Proc Natl Acad Sci U S A. 2024 Nov 12;121(46):e2407728121. doi: 10.1073/pnas.2407728121. Epub 2024 Nov 4.
Cystic Fibrosis Transmembrane Conductance Regulator (CFTR), the anion channel mutated in cystic fibrosis (CF) patients, is activated by the catalytic subunit of protein kinase A (PKA-C). PKA-C activates CFTR both noncatalytically, through binding, and catalytically, through phosphorylation of multiple serines in CFTR's regulatory (R) domain. Here, we identify key molecular determinants of the CFTR/PKA-C interaction essential for these processes. By comparing CFTR current activation in the presence of ATP or an ATP analog unsuitable for phosphotransfer, as well as pseudosubstrate peptides of various lengths, we identify two distinct specific regions of the PKA-C surface which interact with CFTR to cause noncatalytic and catalytic CFTR stimulation, respectively. Whereas the "substrate site" mediates CFTR phosphorylation, a distinct hydrophobic patch (the "docking site") is responsible for noncatalytic CFTR activation, achieved by stabilizing the R domain in a "released" conformation permissive to channel gating. Furthermore, by comparing PKA-C variants with different posttranslational modification patterns, we find that direct membrane tethering of the kinase through its N-terminal myristoyl group is an unappreciated fundamental requirement for CFTR activation: PKA-C demyristoylation abolishes noncatalytic, and profoundly slows catalytic, CFTR stimulation. For the F508del CFTR mutant, present in ~90% of CF patients, maximal activation by demyristoylated PKA-C is reduced by ~10-fold compared to that by myristoylated PKA-C. Finally, in bacterial genera that contain common CF pathogens, we identify virulence factors that demyristoylate PKA-C in vitro, raising the possibility that during recurrent bacterial infections in CF patients, PKA-C demyristoylation may contribute to the exacerbation of lung disease.

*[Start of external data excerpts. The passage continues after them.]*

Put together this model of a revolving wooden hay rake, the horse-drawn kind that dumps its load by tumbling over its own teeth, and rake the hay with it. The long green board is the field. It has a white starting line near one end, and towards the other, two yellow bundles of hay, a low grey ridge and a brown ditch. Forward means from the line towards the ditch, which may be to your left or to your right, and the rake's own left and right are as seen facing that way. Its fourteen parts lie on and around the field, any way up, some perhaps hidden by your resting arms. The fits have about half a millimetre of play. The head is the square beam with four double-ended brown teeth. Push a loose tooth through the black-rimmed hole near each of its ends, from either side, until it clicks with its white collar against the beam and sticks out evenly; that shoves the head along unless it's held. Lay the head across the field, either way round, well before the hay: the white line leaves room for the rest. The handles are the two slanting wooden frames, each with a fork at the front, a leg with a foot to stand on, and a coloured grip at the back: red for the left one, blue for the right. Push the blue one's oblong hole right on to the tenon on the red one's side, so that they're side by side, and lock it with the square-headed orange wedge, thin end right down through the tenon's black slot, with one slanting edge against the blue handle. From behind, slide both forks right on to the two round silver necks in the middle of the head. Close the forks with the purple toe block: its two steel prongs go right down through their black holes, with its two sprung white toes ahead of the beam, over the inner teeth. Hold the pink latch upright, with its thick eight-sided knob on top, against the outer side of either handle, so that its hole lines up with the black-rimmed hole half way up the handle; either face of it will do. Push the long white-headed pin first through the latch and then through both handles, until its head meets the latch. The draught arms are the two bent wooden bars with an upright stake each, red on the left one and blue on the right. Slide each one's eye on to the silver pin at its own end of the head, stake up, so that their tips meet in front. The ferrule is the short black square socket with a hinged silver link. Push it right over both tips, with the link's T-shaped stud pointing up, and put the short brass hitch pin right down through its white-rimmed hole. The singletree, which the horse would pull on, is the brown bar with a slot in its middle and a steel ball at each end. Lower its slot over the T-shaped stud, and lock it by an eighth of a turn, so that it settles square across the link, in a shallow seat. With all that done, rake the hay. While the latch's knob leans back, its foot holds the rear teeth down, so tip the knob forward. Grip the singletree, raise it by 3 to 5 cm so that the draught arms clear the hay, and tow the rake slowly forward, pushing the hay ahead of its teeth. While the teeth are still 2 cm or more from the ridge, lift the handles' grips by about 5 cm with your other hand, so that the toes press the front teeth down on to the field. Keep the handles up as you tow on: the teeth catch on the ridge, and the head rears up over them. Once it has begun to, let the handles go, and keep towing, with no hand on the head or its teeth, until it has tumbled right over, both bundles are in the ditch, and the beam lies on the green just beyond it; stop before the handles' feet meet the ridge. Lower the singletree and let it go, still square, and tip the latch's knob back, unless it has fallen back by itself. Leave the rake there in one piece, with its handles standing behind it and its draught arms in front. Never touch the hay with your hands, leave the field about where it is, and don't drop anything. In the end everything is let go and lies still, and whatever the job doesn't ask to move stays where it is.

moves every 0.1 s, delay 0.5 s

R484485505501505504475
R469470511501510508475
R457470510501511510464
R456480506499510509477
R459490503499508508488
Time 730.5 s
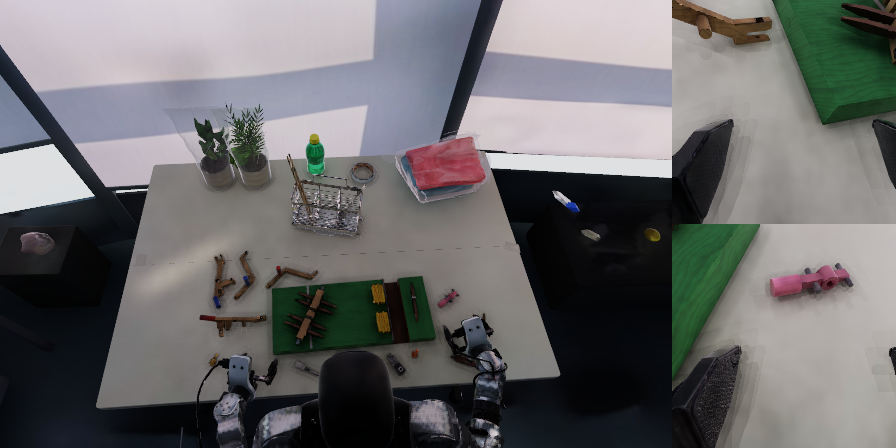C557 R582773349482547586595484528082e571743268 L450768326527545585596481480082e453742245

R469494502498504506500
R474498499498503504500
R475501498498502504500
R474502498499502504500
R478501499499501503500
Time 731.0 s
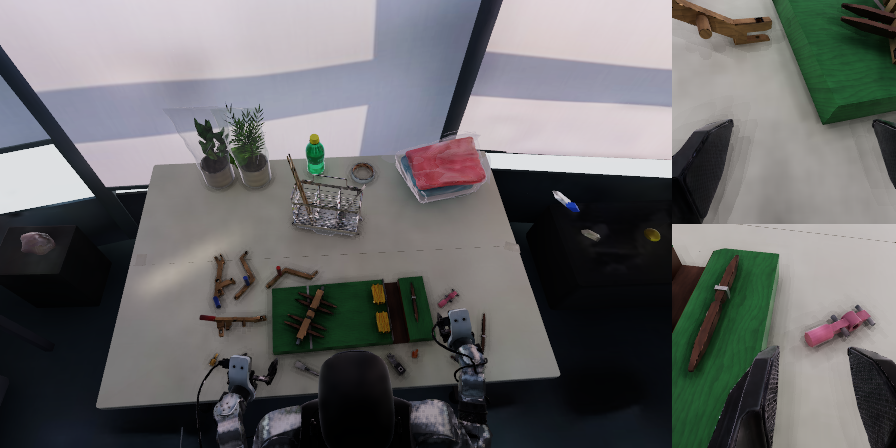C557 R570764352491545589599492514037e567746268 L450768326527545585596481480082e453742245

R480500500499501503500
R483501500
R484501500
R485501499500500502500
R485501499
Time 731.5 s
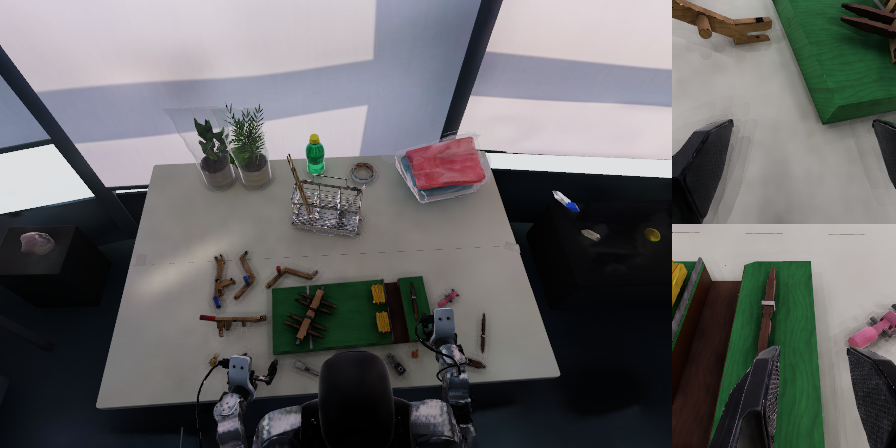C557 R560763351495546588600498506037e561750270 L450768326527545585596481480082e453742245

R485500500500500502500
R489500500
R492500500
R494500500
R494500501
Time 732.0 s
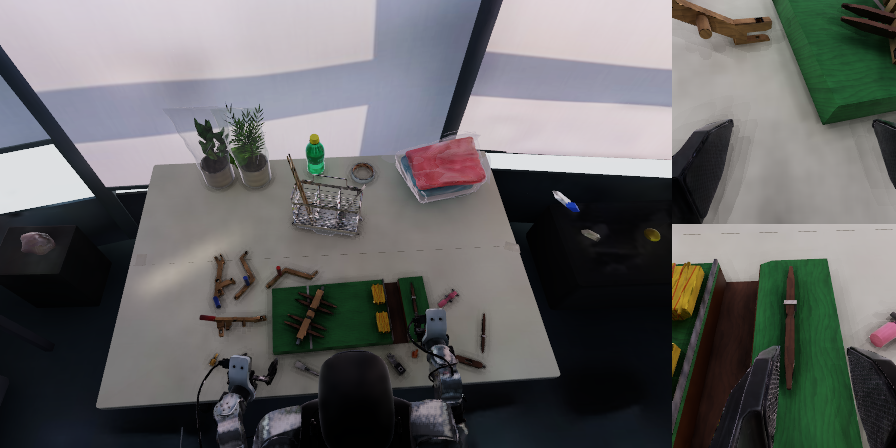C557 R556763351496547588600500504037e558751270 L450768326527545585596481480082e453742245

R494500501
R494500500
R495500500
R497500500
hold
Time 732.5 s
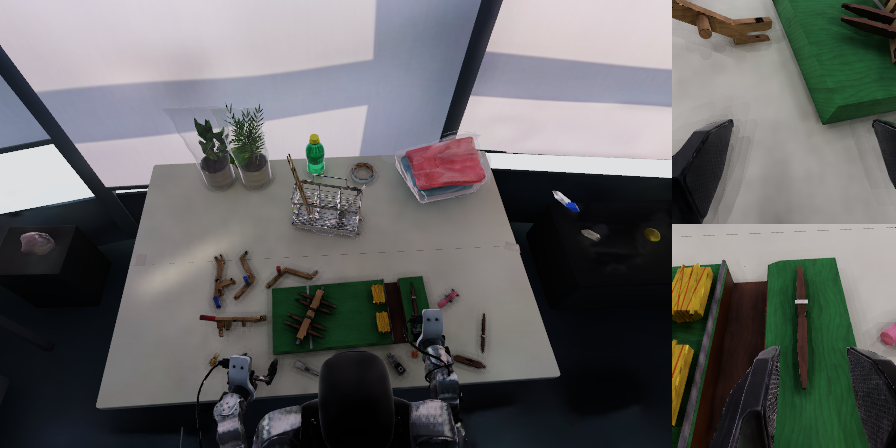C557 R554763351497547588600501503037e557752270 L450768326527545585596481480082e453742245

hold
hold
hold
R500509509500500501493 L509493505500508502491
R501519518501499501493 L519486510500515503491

囊性纤维化跨膜电导调节因子(CFTR)是囊性纤维化(CF)患者突变的阴离子通道,它被蛋白激酶 A 的催化亚基(PKA-C)激活。PKA-C 通过结合非催化地激活 CFTR,并通过 CFTR 调节(R)域中多个丝氨酸的磷酸化催化地激活 CFTR。在这里,我们确定了 CFTR/PKA-C 相互作用的关键分子决定因素,这些决定因素对于这些过程至关重要。通过比较在存在 ATP 或不适合磷酸转移的 ATP 类似物的情况下 CFTR 电流的激活,以及各种长度的假底物肽,我们确定了 PKA-C 表面的两个不同的特定区域,它们分别与 CFTR 相互作用以引起非催化和催化 CFTR 刺激。虽然“底物位点”介导 CFTR 的磷酸化,但一个独特的疏水区(“对接位点”)负责非催化 CFTR 的激活,其通过稳定 R 域处于允许通道门控的“释放”构象来实现。此外,通过比较具有不同翻译后修饰模式的 PKA-C 变体,我们发现激酶通过其 N 端豆蔻酰基团的直接膜固定是 CFTR 激活的一个未被认识的基本要求:PKA-C 去豆蔻酰作用会消除非催化作用,并极大地减缓催化 CFTR 刺激。对于存在于约 90%CF 患者中的 F508del CFTR 突变体,与豆蔻酰 PKA-C 相比,去豆蔻酰 PKA-C 对其的最大激活作用降低了约 10 倍。最后,在含有常见 CF 病原体的细菌属中,我们鉴定了体外去豆蔻酰 PKA-C 的毒力因子,这增加了这样一种可能性,即在 CF 患者反复细菌感染期间,PKA-C 去豆蔻酰作用可能导致肺部疾病恶化。